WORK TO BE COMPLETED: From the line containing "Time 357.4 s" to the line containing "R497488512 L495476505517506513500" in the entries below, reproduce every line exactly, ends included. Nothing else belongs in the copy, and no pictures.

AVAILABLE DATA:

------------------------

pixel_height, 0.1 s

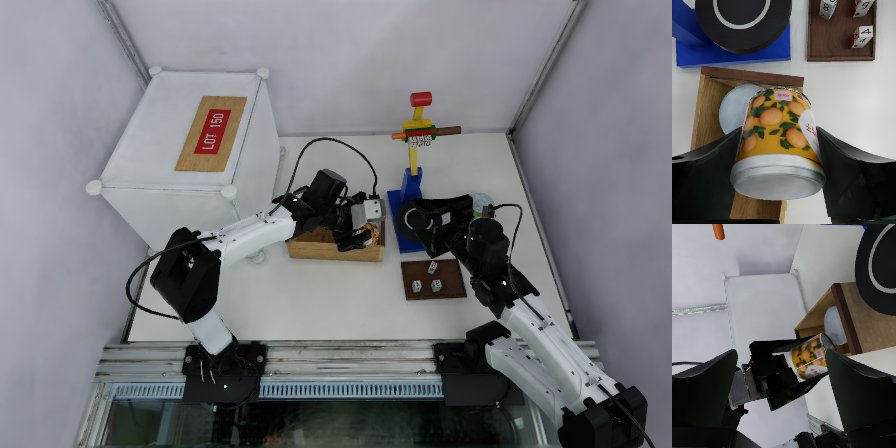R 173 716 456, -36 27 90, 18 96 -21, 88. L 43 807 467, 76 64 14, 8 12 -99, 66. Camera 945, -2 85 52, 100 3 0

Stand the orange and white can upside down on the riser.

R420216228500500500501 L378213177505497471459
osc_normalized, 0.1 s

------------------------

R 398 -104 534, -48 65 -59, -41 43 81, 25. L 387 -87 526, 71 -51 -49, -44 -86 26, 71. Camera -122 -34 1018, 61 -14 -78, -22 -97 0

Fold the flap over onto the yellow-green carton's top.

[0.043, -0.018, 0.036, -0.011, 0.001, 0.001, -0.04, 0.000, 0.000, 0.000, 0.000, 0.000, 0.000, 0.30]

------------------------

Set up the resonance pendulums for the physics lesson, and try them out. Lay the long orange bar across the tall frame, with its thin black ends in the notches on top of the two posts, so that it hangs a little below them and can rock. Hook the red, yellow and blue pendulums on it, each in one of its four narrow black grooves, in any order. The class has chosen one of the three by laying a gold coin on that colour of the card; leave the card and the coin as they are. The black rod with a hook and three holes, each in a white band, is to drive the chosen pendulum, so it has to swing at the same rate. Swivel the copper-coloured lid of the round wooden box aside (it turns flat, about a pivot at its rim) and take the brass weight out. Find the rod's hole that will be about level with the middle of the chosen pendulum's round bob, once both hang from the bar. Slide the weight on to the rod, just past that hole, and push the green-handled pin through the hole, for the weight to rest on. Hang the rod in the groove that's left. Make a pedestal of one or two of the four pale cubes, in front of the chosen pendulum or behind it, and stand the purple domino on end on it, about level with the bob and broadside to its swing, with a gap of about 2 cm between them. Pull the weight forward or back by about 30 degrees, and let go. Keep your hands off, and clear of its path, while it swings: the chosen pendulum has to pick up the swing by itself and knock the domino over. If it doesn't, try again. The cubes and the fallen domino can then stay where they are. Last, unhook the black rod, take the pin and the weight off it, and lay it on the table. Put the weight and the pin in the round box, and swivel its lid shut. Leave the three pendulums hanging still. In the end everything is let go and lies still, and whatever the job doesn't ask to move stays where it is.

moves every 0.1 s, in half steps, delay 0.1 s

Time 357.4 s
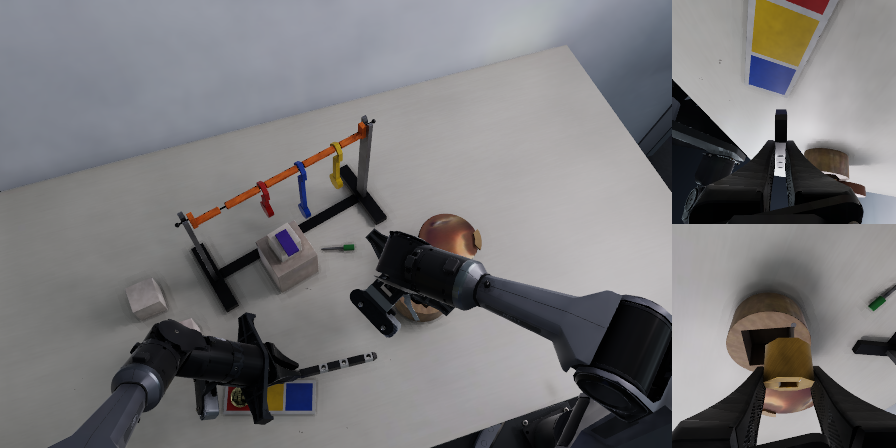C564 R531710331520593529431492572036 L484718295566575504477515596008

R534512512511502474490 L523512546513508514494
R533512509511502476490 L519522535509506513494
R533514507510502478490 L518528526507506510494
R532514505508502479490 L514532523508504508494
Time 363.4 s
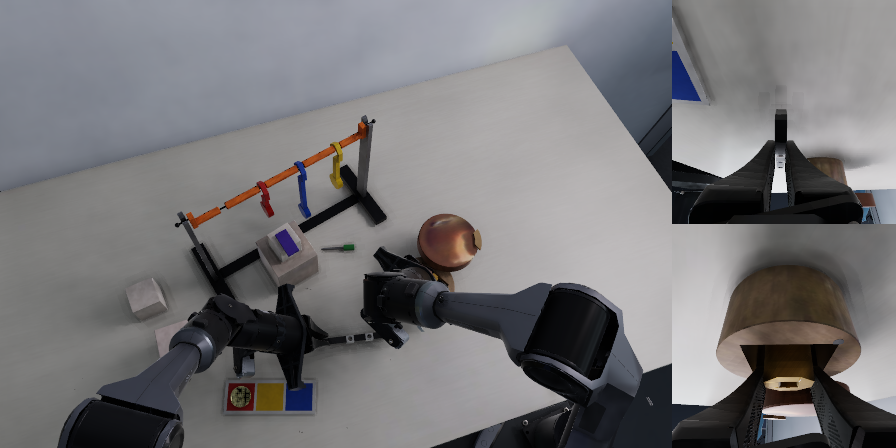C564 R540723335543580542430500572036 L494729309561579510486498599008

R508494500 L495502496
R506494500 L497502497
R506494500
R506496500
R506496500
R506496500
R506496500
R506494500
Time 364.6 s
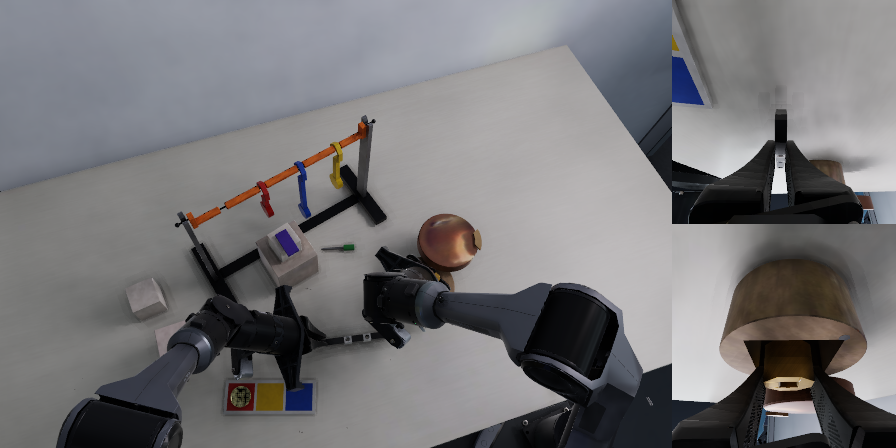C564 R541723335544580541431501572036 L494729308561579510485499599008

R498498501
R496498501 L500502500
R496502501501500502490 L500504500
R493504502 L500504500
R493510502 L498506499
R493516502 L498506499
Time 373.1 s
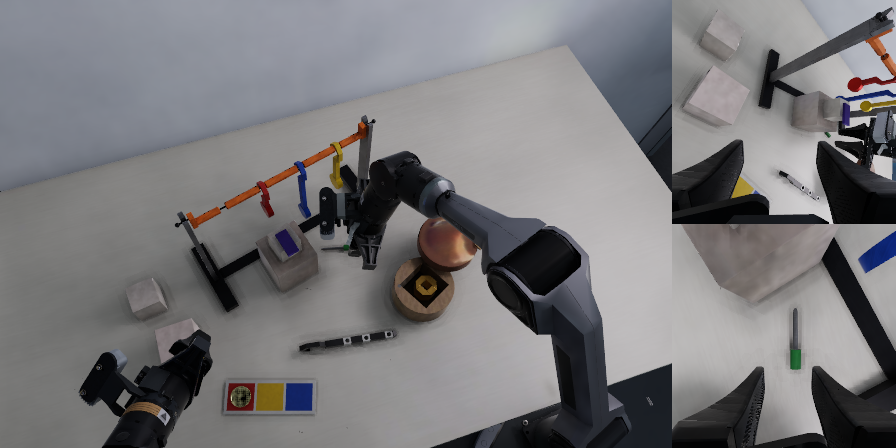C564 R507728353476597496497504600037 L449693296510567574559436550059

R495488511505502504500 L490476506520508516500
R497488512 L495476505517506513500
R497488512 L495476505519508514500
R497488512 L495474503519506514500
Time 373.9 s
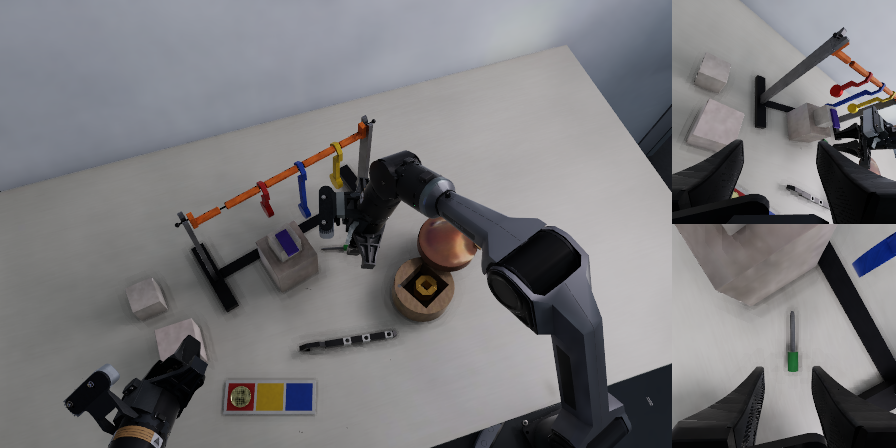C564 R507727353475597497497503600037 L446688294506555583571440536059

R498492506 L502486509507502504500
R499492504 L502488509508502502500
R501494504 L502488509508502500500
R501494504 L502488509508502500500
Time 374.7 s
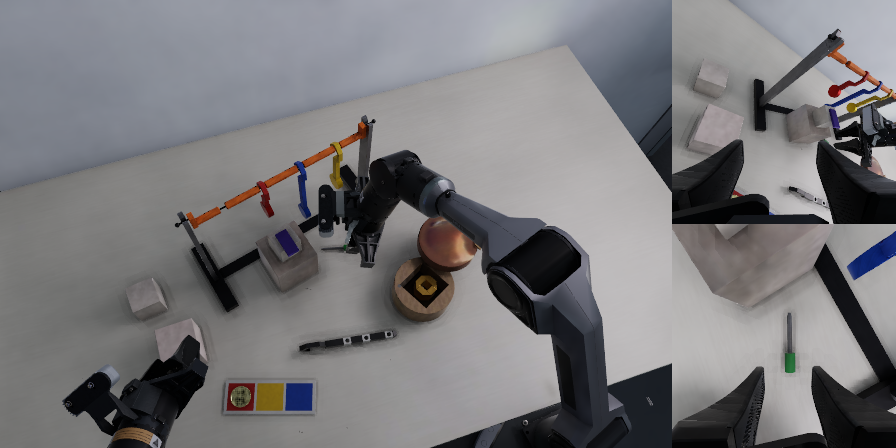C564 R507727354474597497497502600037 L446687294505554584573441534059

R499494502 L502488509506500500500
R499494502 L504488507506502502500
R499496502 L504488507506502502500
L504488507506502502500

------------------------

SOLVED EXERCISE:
Time 357.4 s
C564 R531710331520593529431492572036 L484718295566575504477515596008

R534512512511502474490 L523512546513508514494
R533512509511502476490 L519522535509506513494
R533514507510502478490 L518528526507506510494
R532514505508502479490 L514532523508504508494
Time 363.4 s
C564 R540723335543580542430500572036 L494729309561579510486498599008

R508494500 L495502496
R506494500 L497502497
R506494500
R506496500
R506496500
R506496500
R506496500
R506494500
Time 364.6 s
C564 R541723335544580541431501572036 L494729308561579510485499599008

R498498501
R496498501 L500502500
R496502501501500502490 L500504500
R493504502 L500504500
R493510502 L498506499
R493516502 L498506499
Time 373.1 s
C564 R507728353476597496497504600037 L449693296510567574559436550059

R495488511505502504500 L490476506520508516500
R497488512 L495476505517506513500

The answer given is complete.